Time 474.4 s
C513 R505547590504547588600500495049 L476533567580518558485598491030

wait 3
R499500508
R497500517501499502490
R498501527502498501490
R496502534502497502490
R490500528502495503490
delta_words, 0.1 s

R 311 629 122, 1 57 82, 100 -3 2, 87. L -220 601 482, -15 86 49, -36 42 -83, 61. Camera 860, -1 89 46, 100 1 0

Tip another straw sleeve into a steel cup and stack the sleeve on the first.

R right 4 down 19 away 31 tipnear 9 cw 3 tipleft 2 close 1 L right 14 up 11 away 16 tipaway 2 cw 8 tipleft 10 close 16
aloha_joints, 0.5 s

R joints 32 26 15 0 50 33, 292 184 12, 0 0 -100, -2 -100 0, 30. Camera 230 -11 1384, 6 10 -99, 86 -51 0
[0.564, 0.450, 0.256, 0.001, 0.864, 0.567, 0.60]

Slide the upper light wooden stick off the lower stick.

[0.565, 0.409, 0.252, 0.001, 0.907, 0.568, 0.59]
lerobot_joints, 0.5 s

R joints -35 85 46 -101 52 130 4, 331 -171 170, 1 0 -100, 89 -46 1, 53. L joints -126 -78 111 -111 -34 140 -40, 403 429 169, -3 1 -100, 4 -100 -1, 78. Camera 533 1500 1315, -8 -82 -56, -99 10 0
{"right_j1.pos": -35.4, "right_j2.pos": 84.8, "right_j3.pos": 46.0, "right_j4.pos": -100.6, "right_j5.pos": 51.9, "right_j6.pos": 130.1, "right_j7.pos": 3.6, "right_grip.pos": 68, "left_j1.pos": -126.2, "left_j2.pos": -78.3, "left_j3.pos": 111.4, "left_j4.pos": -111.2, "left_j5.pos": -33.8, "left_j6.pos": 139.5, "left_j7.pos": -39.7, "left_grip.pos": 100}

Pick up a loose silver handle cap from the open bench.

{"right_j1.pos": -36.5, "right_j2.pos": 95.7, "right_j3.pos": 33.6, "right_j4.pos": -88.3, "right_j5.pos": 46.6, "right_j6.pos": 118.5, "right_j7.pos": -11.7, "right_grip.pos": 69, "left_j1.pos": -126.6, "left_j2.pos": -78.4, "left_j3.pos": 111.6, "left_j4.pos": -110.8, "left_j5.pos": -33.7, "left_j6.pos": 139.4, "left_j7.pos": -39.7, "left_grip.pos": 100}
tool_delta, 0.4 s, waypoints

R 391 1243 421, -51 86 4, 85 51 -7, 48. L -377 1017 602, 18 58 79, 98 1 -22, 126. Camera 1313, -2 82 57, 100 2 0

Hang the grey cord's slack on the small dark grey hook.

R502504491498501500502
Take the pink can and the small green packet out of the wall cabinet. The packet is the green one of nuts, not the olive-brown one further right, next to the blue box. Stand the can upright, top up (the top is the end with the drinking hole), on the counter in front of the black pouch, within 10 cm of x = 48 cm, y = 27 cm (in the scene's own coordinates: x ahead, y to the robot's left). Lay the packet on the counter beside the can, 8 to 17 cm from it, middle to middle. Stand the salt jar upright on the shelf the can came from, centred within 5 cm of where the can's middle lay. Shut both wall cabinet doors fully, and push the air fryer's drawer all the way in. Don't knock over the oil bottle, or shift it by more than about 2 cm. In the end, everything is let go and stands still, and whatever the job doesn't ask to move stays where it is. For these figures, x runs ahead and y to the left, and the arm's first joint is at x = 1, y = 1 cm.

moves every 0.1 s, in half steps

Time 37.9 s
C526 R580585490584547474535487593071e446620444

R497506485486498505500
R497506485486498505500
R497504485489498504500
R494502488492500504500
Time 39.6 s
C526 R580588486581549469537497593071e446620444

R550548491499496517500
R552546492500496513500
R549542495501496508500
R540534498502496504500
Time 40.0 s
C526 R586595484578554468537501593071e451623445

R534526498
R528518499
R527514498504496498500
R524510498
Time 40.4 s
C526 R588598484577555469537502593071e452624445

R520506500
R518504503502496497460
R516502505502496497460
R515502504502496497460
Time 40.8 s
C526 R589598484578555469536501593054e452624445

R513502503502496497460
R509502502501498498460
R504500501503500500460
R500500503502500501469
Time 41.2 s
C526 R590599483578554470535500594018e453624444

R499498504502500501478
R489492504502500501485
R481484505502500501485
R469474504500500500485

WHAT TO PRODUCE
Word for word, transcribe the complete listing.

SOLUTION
Time 474.4 s
C513 R505547590504547588600500495049 L476533567580518558485598491030

wait 3
R499500508
R497500517501499502490
R498501527502498501490
R496502534502497502490
R490500528502495503490
delta_words, 0.1 s

R 311 629 122, 1 57 82, 100 -3 2, 87. L -220 601 482, -15 86 49, -36 42 -83, 61. Camera 860, -1 89 46, 100 1 0

Tip another straw sleeve into a steel cup and stack the sleeve on the first.

R right 4 down 19 away 31 tipnear 9 cw 3 tipleft 2 close 1 L right 14 up 11 away 16 tipaway 2 cw 8 tipleft 10 close 16
aloha_joints, 0.5 s

R joints 32 26 15 0 50 33, 292 184 12, 0 0 -100, -2 -100 0, 30. Camera 230 -11 1384, 6 10 -99, 86 -51 0
[0.564, 0.450, 0.256, 0.001, 0.864, 0.567, 0.60]

Slide the upper light wooden stick off the lower stick.

[0.565, 0.409, 0.252, 0.001, 0.907, 0.568, 0.59]
lerobot_joints, 0.5 s

R joints -35 85 46 -101 52 130 4, 331 -171 170, 1 0 -100, 89 -46 1, 53. L joints -126 -78 111 -111 -34 140 -40, 403 429 169, -3 1 -100, 4 -100 -1, 78. Camera 533 1500 1315, -8 -82 -56, -99 10 0
{"right_j1.pos": -35.4, "right_j2.pos": 84.8, "right_j3.pos": 46.0, "right_j4.pos": -100.6, "right_j5.pos": 51.9, "right_j6.pos": 130.1, "right_j7.pos": 3.6, "right_grip.pos": 68, "left_j1.pos": -126.2, "left_j2.pos": -78.3, "left_j3.pos": 111.4, "left_j4.pos": -111.2, "left_j5.pos": -33.8, "left_j6.pos": 139.5, "left_j7.pos": -39.7, "left_grip.pos": 100}

Pick up a loose silver handle cap from the open bench.

{"right_j1.pos": -36.5, "right_j2.pos": 95.7, "right_j3.pos": 33.6, "right_j4.pos": -88.3, "right_j5.pos": 46.6, "right_j6.pos": 118.5, "right_j7.pos": -11.7, "right_grip.pos": 69, "left_j1.pos": -126.6, "left_j2.pos": -78.4, "left_j3.pos": 111.6, "left_j4.pos": -110.8, "left_j5.pos": -33.7, "left_j6.pos": 139.4, "left_j7.pos": -39.7, "left_grip.pos": 100}
tool_delta, 0.4 s, waypoints

R 391 1243 421, -51 86 4, 85 51 -7, 48. L -377 1017 602, 18 58 79, 98 1 -22, 126. Camera 1313, -2 82 57, 100 2 0

Hang the grey cord's slack on the small dark grey hook.

R502504491498501500502
Take the pink can and the small green packet out of the wall cabinet. The packet is the green one of nuts, not the olive-brown one further right, next to the blue box. Stand the can upright, top up (the top is the end with the drinking hole), on the counter in front of the black pouch, within 10 cm of x = 48 cm, y = 27 cm (in the scene's own coordinates: x ahead, y to the robot's left). Lay the packet on the counter beside the can, 8 to 17 cm from it, middle to middle. Stand the salt jar upright on the shelf the can came from, centred within 5 cm of where the can's middle lay. Shut both wall cabinet doors fully, and push the air fryer's drawer all the way in. Don't knock over the oil bottle, or shift it by more than about 2 cm. In the end, everything is let go and stands still, and whatever the job doesn't ask to move stays where it is. For these figures, x runs ahead and y to the left, and the arm's first joint is at x = 1, y = 1 cm.

moves every 0.1 s, in half steps

Time 37.9 s
C526 R580585490584547474535487593071e446620444

R497506485486498505500
R497506485486498505500
R497504485489498504500
R494502488492500504500
Time 39.6 s
C526 R580588486581549469537497593071e446620444

R550548491499496517500
R552546492500496513500
R549542495501496508500
R540534498502496504500
Time 40.0 s
C526 R586595484578554468537501593071e451623445

R534526498
R528518499
R527514498504496498500
R524510498
Time 40.4 s
C526 R588598484577555469537502593071e452624445

R520506500
R518504503502496497460
R516502505502496497460
R515502504502496497460
Time 40.8 s
C526 R589598484578555469536501593054e452624445

R513502503502496497460
R509502502501498498460
R504500501503500500460
R500500503502500501469
Time 41.2 s
C526 R590599483578554470535500594018e453624444

R499498504502500501478
R489492504502500501485
R481484505502500501485
R469474504500500500485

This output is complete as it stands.